**İddiası,
Hiçbir insan kendi dirseğini yalayamaz.
**Istıraplısı,
Istıraplarıma ıstırap katar, ıstıraplı insanların ıstırapları..
**Reklamı,
Önce Kamil Koç vardı.
**İnsanı,
İnsan; bir damla kan, bin ıstırap. (Sadi Şirazi)
**Diyalektiği,
Bir şey akla uygunsa gerçektir, veya bir şey gerçekse akla uygundur. (Hegel)
**Hakikatı,
Tımarhanedekiler; dışardaki insanların kendilerini akıllı zannetmeleri için,
içeri tıktıkları bedbahtlardır. Asıl deliler dışarda…
**Eskidendi,
Haziranda bilen geçer, eylülde gelen geçer.
**Diyaloğu,
--Hayatım; saçlarına meftunum, bilmem ki farkındamısın?
--Hadi be! Dün yemekten çıktı, sofradan aç kalktın.
**İncisi,
Bir kadını tanımak, bütün kadınları tanımaktır.
**Görüneni,
Ya olduğun gibi görün, ya da psikoloğa görün, bana görünme de kime
görünürsen görün.
**İstanbul’u,
Ah İstanbul! Beni büyüleyen isimlerden en çok büyüleyeni yine sensin. (P. Loti)
**Palavrası,
--Ekrandaki telefonu dört dakika içinde düşüren herkese bedav….
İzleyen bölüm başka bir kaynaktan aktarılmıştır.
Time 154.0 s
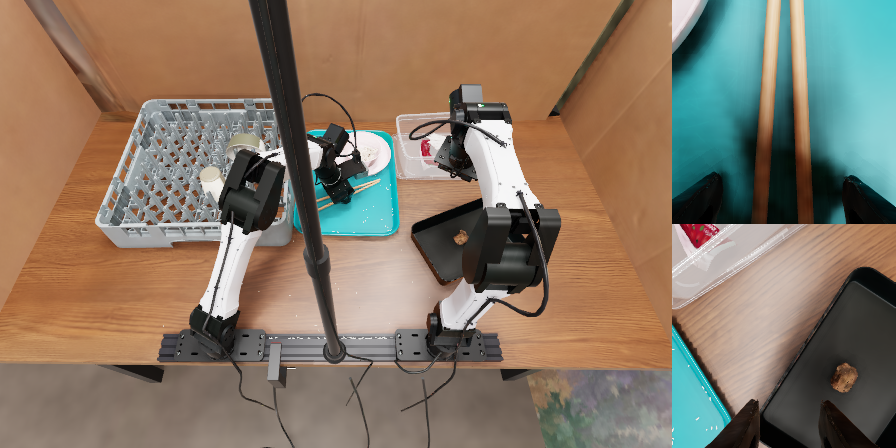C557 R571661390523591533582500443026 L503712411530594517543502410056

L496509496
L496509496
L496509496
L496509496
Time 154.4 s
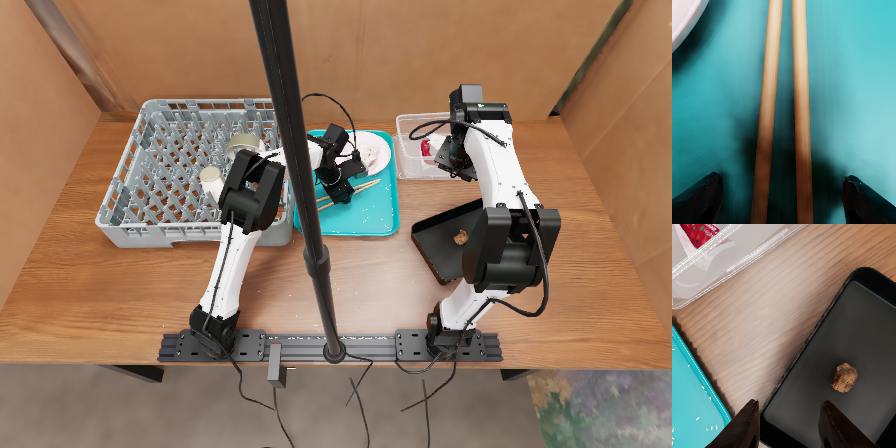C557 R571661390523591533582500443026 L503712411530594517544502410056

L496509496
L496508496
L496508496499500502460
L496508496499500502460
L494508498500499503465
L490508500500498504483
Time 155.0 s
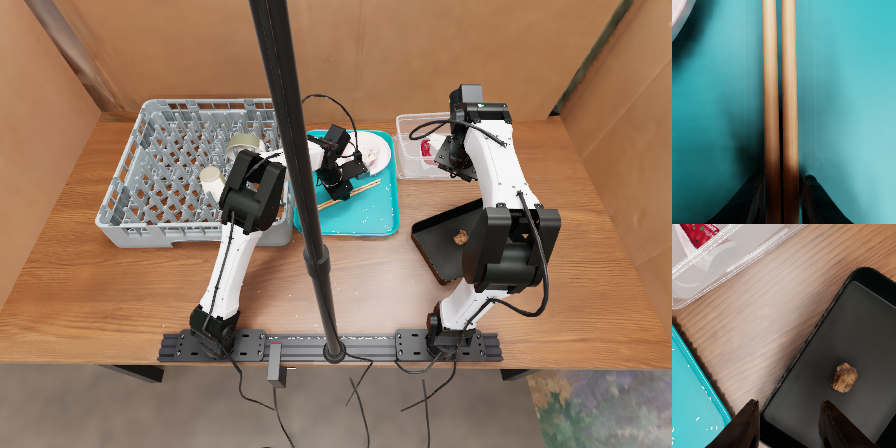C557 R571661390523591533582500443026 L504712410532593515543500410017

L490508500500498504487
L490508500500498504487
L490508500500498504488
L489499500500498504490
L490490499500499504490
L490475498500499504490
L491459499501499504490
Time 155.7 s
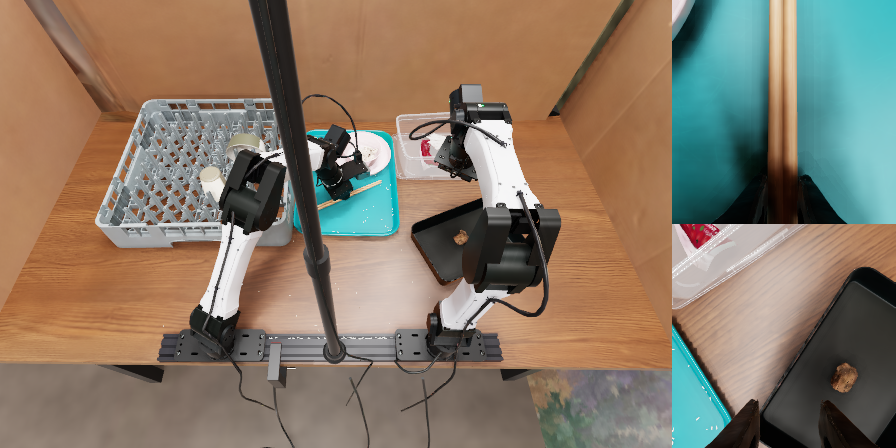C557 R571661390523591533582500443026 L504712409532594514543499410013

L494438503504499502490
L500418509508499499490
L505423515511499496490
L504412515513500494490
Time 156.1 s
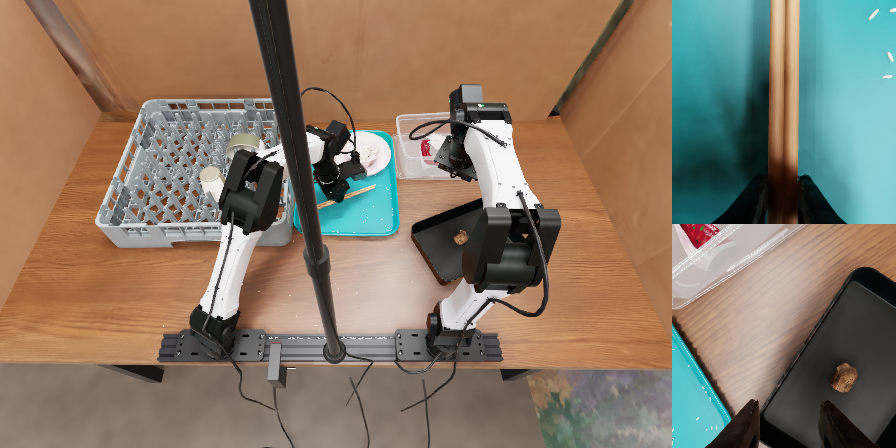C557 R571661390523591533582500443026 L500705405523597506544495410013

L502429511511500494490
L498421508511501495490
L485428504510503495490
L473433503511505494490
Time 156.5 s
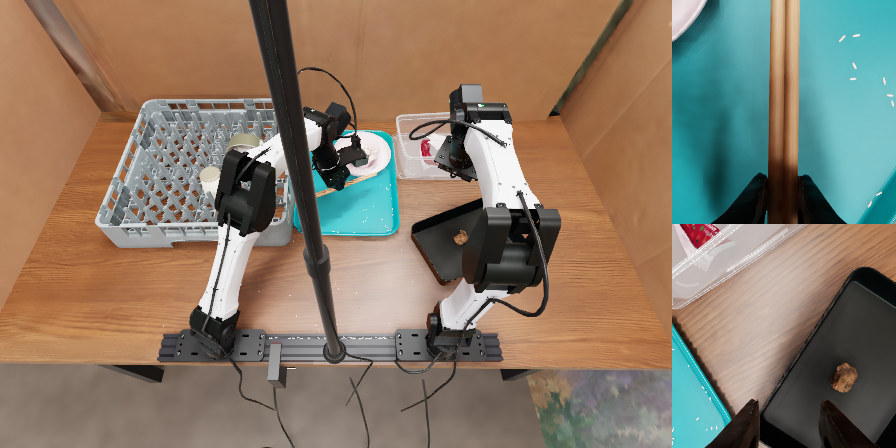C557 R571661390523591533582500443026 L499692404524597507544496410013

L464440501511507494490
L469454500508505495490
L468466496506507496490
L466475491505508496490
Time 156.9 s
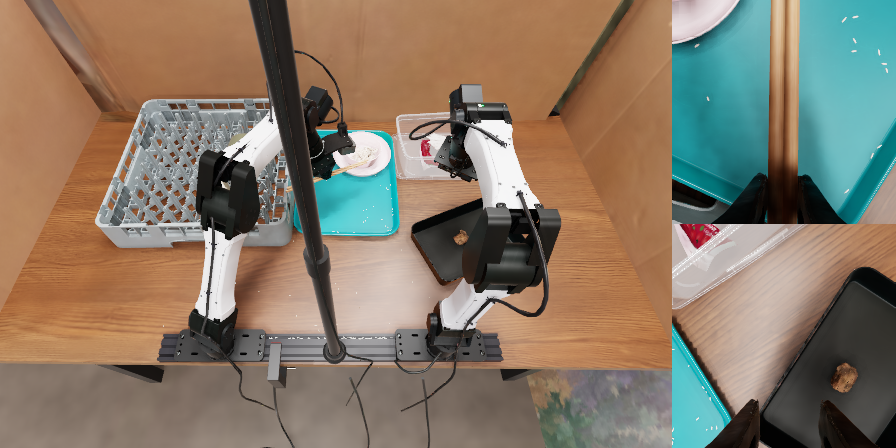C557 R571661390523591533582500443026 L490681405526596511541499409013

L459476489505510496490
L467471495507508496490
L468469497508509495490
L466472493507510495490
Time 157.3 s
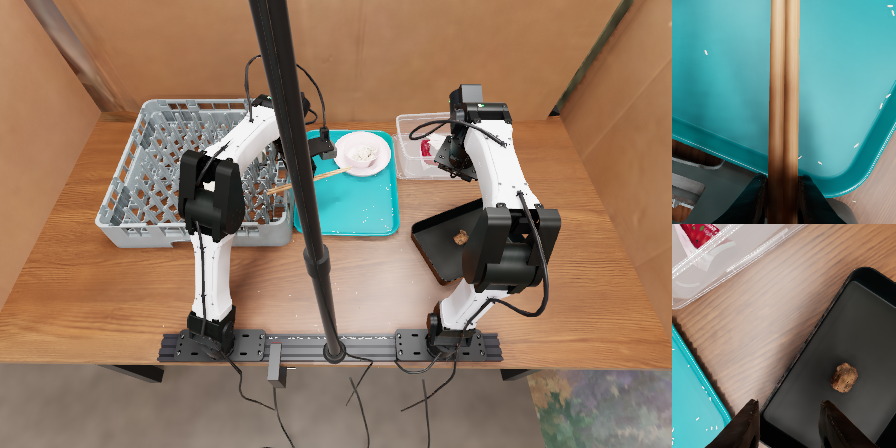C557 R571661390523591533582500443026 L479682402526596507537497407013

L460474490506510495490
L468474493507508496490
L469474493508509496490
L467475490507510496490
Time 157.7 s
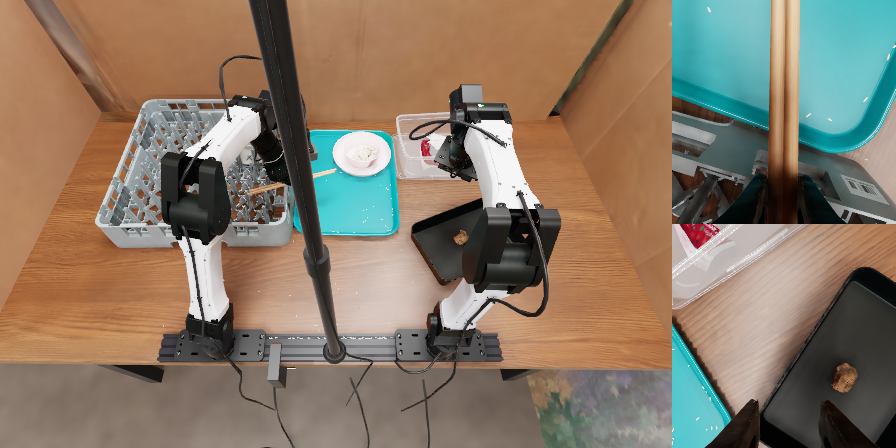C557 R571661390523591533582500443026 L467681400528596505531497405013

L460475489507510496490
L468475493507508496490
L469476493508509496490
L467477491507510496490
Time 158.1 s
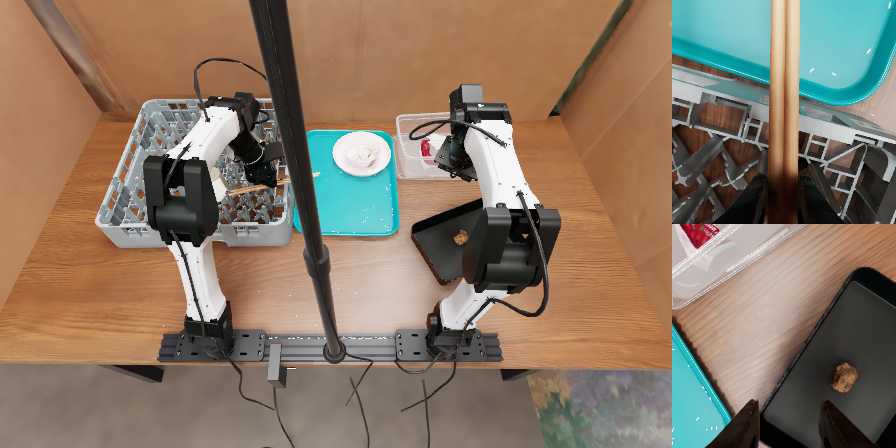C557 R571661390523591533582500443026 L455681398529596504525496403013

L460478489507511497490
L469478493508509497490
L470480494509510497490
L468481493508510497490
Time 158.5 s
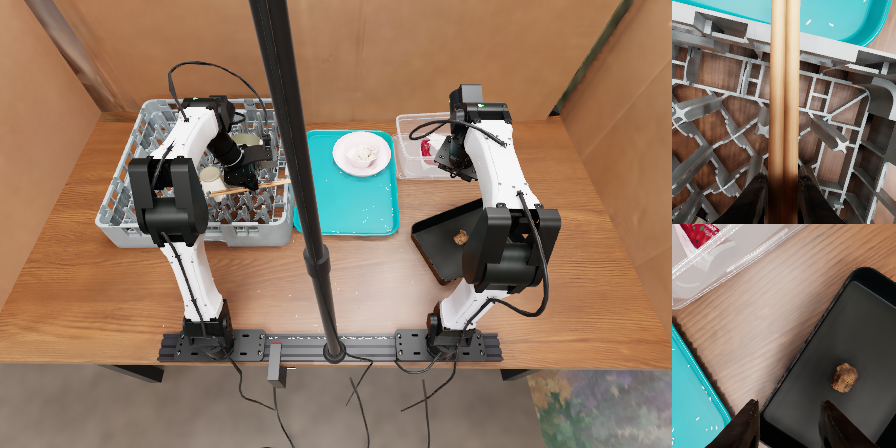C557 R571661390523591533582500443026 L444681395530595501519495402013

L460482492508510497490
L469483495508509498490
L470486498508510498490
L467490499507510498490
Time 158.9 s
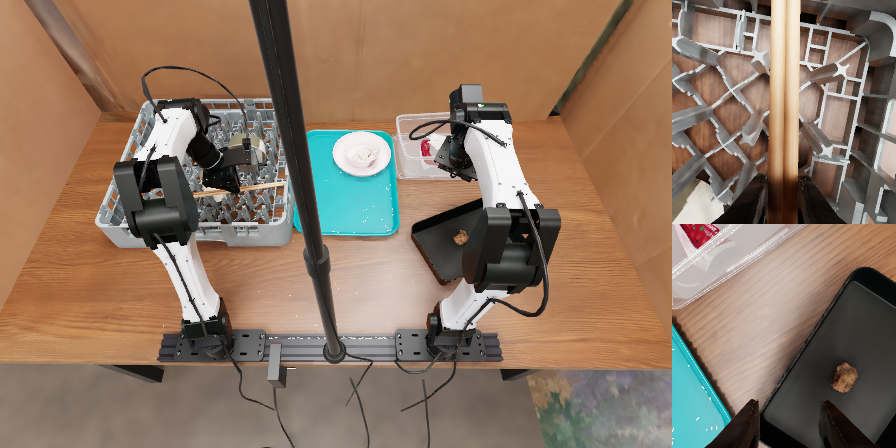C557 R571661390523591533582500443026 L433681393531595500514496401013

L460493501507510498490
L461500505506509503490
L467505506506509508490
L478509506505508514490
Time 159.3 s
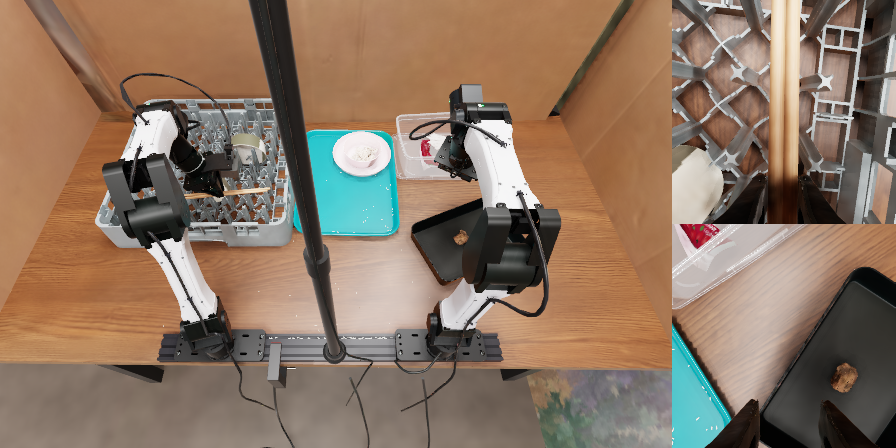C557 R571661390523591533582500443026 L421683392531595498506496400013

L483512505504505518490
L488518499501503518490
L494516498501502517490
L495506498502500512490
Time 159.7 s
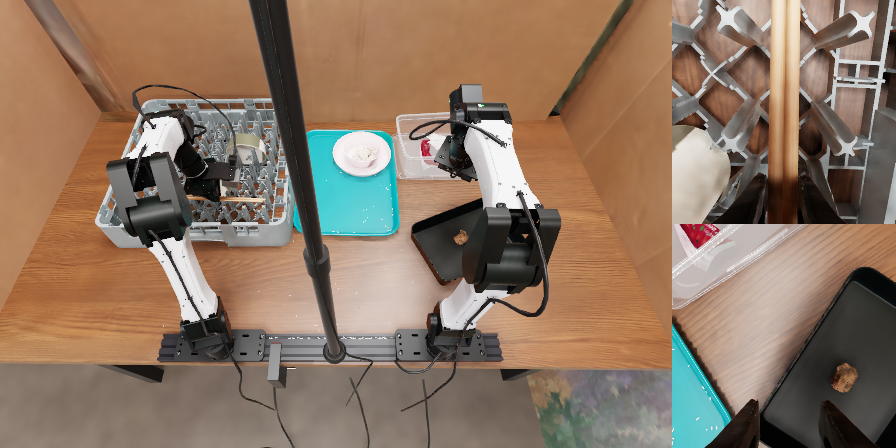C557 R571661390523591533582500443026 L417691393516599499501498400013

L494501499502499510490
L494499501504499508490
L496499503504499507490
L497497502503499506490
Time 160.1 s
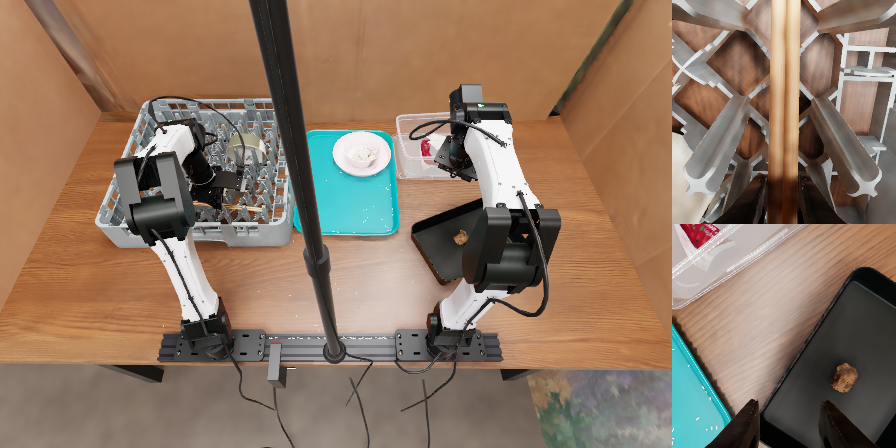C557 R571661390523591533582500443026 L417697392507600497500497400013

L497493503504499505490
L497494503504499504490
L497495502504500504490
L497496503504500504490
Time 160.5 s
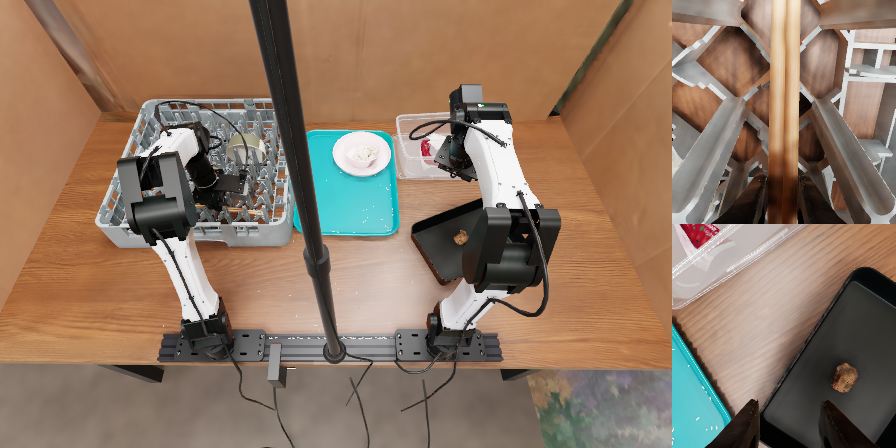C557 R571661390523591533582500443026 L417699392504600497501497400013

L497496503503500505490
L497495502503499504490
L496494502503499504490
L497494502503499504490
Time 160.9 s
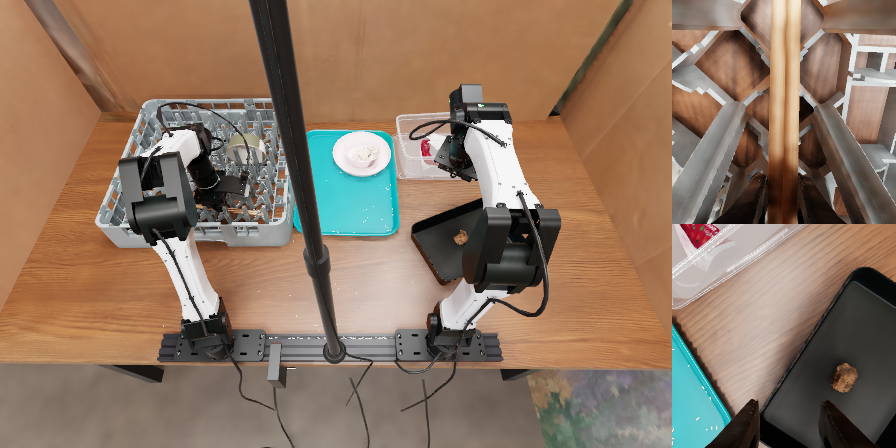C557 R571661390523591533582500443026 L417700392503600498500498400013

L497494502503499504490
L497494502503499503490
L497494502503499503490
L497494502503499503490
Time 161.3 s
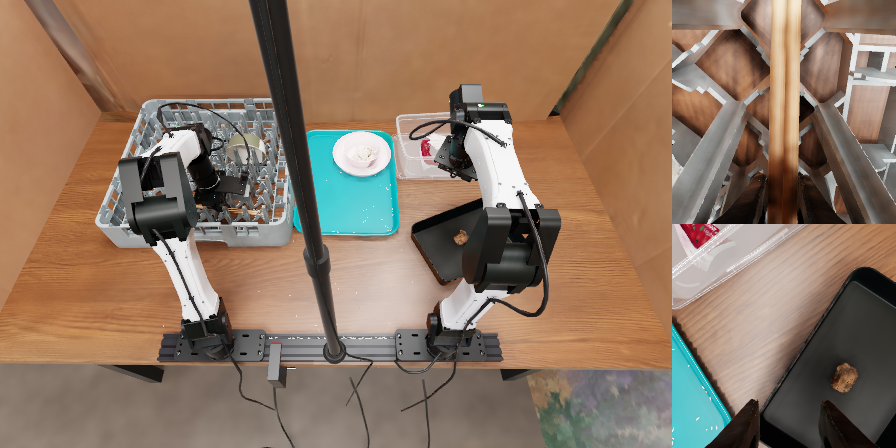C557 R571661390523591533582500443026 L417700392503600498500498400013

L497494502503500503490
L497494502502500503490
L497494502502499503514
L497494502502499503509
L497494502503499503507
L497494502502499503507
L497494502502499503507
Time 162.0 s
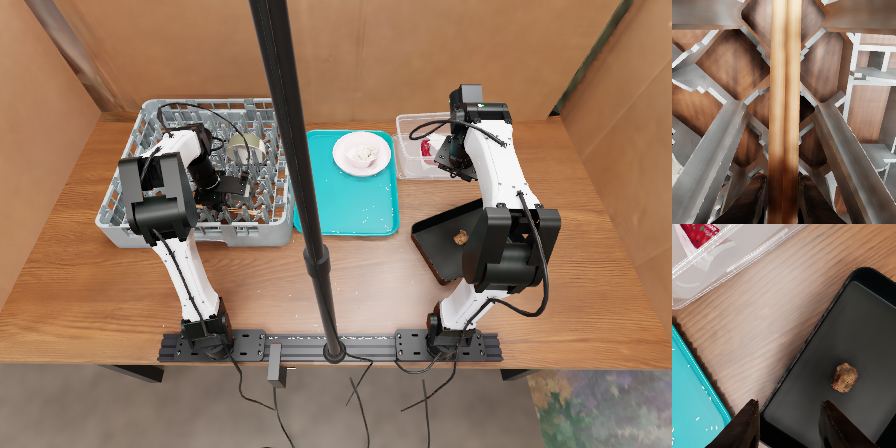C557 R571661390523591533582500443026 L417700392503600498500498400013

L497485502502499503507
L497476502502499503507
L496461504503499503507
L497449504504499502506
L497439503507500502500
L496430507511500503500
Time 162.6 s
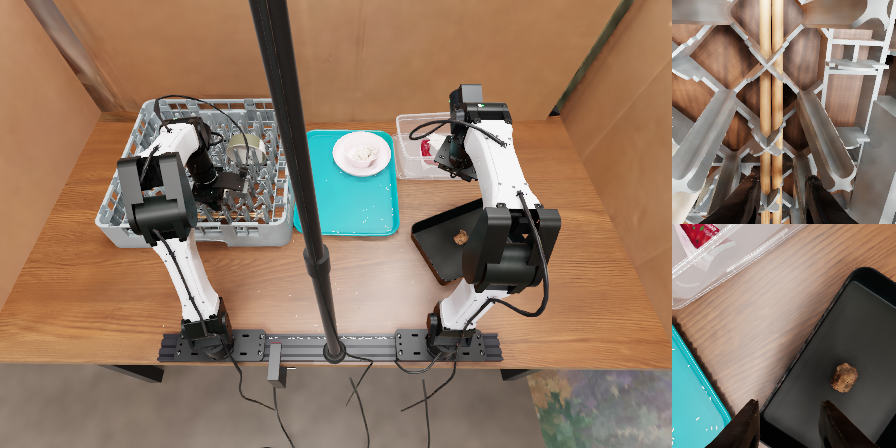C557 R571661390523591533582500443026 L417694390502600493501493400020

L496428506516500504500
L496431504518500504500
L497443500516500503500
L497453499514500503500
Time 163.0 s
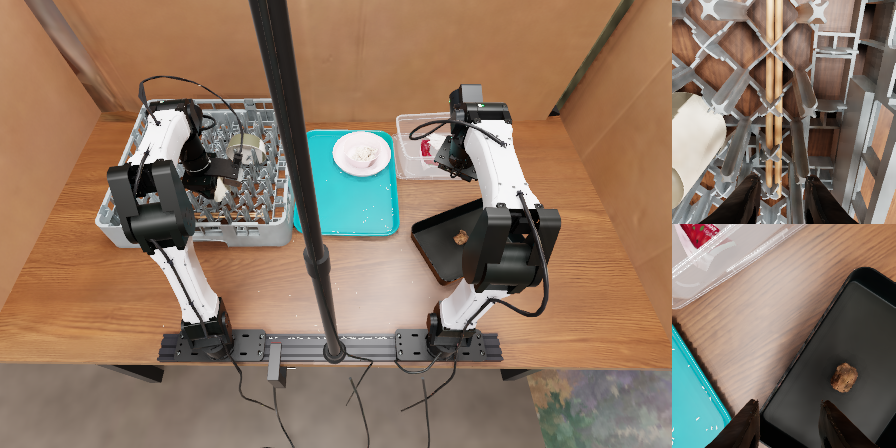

--Alo! Telefonunuzla, ……. karısını rahatsız etmişsiniz. Hemen …nolu hesaba
12540 TL. yatırın.
**Komiği,
Öğretmen fıkra anlatıyordu, birisi hariç hepsi gülüyordu. Dediler sen niçin
gülmüyorsun? Dedi ki; ben buna gıcık kapıyorum, gidip evde güleceğim.
**Aforizmanın latincesi,
Omnia vincit amor. (Aşk her şeyden üstündür)
**Çelişkisi,
--Oylamada hayır kullanacaksınız değilmi?
--Evet.
**Sorusu,
Türkülerde adı geçen Zeyno (Zeynep Sıdıkaoğlu) nerelidir?
a- Antep’li b- Urfa’lı c- Mardin’li
**Şizofrenisi,
Ben, şizofreni değiliz.
**Günün sözü,
En mutlu olduğumuz anlar, hayal kurduğumuz anlardır.
**Aforizması,
En büyük mucize, mutluluktur. (Carlos Santana)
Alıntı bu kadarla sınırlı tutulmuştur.